In Berlin ist besondere Vorsicht geboten: Hände weg von Graffiti-Schmierereien auf Glasscheiben - die dabei verwendete Flusssäure kann zu schweren Verletzungen führen. Bereits 40 Attacken mit Flussäure wurden gezählt. Noch fehlt die Spur zu den Tätern.

Bislang machten sich die Graffitischmierer nur unbeliebt mit ihren Sudeleien –nun setzen sie das Leben Unbeteiligter, vor allem Kinder, aufs Spiel. Bereits gut 40 Mal in diesem Jahr wurden in Berlin Attacken mit Flusssäure gezählt. Wie berichtet, missbrauchen Teile des harten Kerns der Graffitiszene die stark ätzende Säure, um ihre Namenskürzel, die so genannten Tags, zu hinterlassen. Bevorzugtes Ziel sind Scheiben in Waggons, U-Bahnhöfen und Bus-Wartehäuschen – Stellen also, die auch Fahrgäste oder Kinder anfassen könnten.

Wie berichtet, war ein Mitarbeiter einer privaten Reinigungsfirma am Montagabend von einem Rettungswagen ins Krankenhaus gebracht worden, als er beim Saubermachen Flusssäure berührte. Dem Vernehmen nach wurde der Mann bereits wieder entlassen. Die Polizei wertet derzeit Videobänder der BVG aus. Da der beschmierte Waggon neuester Bauart ist, gibt es im Innenraum Kameras. Zudem wurden die Aufzeichnungen von den Bahnhöfen sicher gestellt, auf denen der Zug gehalten hatte. Auch bei diesem Delikt sei Videotechnik sinnvoll, hieß es bei der BVG; es könne jedoch nicht jede Wartehalle überwacht werden.

„Die Täter nehmen schwerste Verletzungen in Kauf“, sagte BVG-Sprecherin Petra Reetz. Das Unternehmen habe schon vor Monaten alle Reiniger und Techniker auf die Gefahren aufmerksam gemacht. Je nach Konzentration der Säure sind schwerste oder tödliche Verletzungen möglich. Flusssäure ist eine farblose, stechend riechende Flüssigkeit. Sie ist besonders gefährlich, weil sie von der Haut zunächst quasi aufgesogen wird, ohne dass Verletzungen sichtbar und Schmerzen spürbar sind. Das Fleisch darunter aber wird bis auf den Knochen verätzt. Experten raten, benetzte Kleidung sofort auszuziehen und die Haut mit viel Wasser abzuwaschen – und sofort den Rettungswagen zu alarmieren.
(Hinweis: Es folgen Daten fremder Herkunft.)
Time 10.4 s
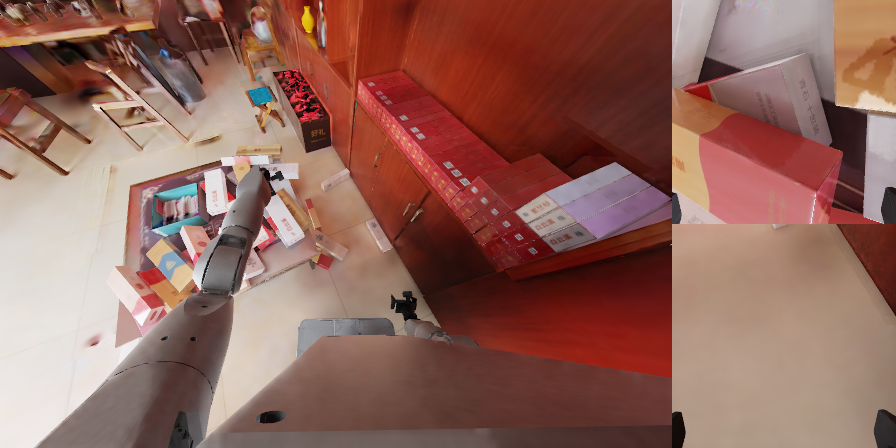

Laut einem Graffiti-Experten der Kriminalpolizei füllen die Täter verdünnte Flusssäure in handelsübliche Filzstifte, mit denen sie in Sekundenschnelle ihre „Tags“ auf Glasflächen schmieren. Wenn ein Schriftzug noch dampfe, sei die Gefahr besonders groß. Flusssäure wird zum Ätzen von Glas und Metallen eingesetzt. Sie ist zudem das häufigste Ätzmittel in der Computerchipproduktion. Deswegen ist das Mittel leicht für Jugendliche zu beziehen, „besonders im Internet“, sagte ein Polizist.

Zuletzt waren am Samstagabend auf den U-Bahnhöfen Warschauer Straße und Görlitzer Bahnhof Ätz-Attacken entdeckt worden. Beide Bahnhöfe waren wegen der Gefahr stundenlang gesperrt. Die zuständige Sonderkommission „GiB“ (Graffiti in Berlin) wertet jetzt die Schriftzüge aus. In diesem Jahr konnte noch kein Täter ermittelt werden. Erstmals war das Ätzen 2003 in Berlin bekannt geworden, 2006 hatte es bereits rund 200 Fälle gegeben. Wieso es jetzt wieder verstärkt angewendet wird, ist unklar.